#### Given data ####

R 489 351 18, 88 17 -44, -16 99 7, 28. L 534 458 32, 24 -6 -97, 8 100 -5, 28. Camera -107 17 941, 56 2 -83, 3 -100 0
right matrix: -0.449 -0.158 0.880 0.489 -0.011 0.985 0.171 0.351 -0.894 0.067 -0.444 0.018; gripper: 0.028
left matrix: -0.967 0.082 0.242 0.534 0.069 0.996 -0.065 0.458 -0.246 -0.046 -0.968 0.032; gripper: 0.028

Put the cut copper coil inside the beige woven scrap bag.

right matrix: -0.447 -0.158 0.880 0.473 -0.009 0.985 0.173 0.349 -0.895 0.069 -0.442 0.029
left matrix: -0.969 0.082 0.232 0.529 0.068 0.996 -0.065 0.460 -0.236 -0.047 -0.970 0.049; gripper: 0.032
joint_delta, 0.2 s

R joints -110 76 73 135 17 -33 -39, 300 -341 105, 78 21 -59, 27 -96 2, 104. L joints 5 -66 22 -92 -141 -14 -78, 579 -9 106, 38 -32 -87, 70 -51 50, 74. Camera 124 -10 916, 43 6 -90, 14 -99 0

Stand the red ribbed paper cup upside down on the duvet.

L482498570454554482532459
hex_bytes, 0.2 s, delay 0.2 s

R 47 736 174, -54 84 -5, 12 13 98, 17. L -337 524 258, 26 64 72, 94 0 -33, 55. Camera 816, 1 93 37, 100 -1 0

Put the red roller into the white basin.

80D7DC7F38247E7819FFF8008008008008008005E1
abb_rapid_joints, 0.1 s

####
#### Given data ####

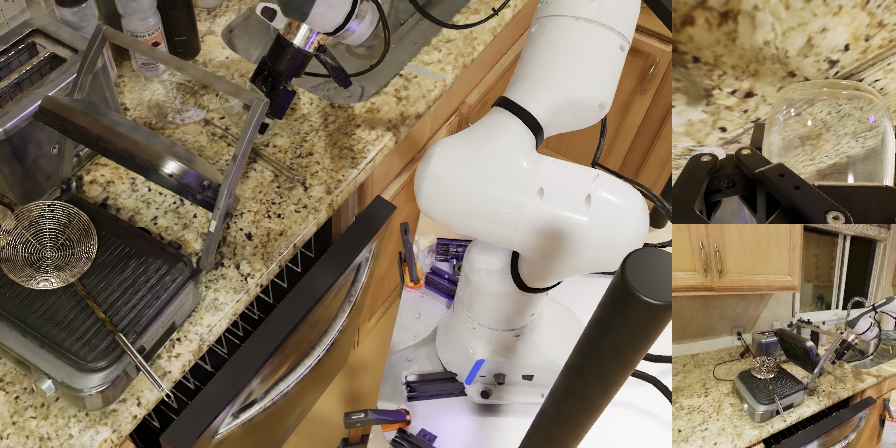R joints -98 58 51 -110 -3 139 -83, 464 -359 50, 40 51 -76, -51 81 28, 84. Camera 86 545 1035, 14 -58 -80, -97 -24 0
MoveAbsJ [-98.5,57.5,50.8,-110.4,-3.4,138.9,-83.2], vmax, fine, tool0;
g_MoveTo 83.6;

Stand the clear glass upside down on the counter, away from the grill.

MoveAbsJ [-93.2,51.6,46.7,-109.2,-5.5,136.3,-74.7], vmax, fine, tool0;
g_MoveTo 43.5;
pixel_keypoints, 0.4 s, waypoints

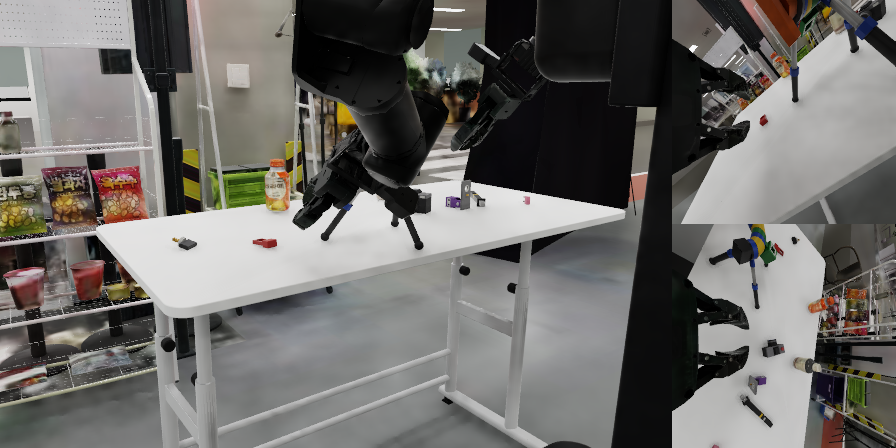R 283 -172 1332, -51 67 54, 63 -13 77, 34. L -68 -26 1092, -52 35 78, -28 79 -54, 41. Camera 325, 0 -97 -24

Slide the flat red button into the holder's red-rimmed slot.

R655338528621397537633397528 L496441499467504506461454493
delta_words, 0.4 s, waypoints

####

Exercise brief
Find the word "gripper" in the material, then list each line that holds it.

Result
right matrix: -0.449 -0.158 0.880 0.489 -0.011 0.985 0.171 0.351 -0.894 0.067 -0.444 0.018; gripper: 0.028
left matrix: -0.967 0.082 0.242 0.534 0.069 0.996 -0.065 0.458 -0.246 -0.046 -0.968 0.032; gripper: 0.028
left matrix: -0.969 0.082 0.232 0.529 0.068 0.996 -0.065 0.460 -0.236 -0.047 -0.970 0.049; gripper: 0.032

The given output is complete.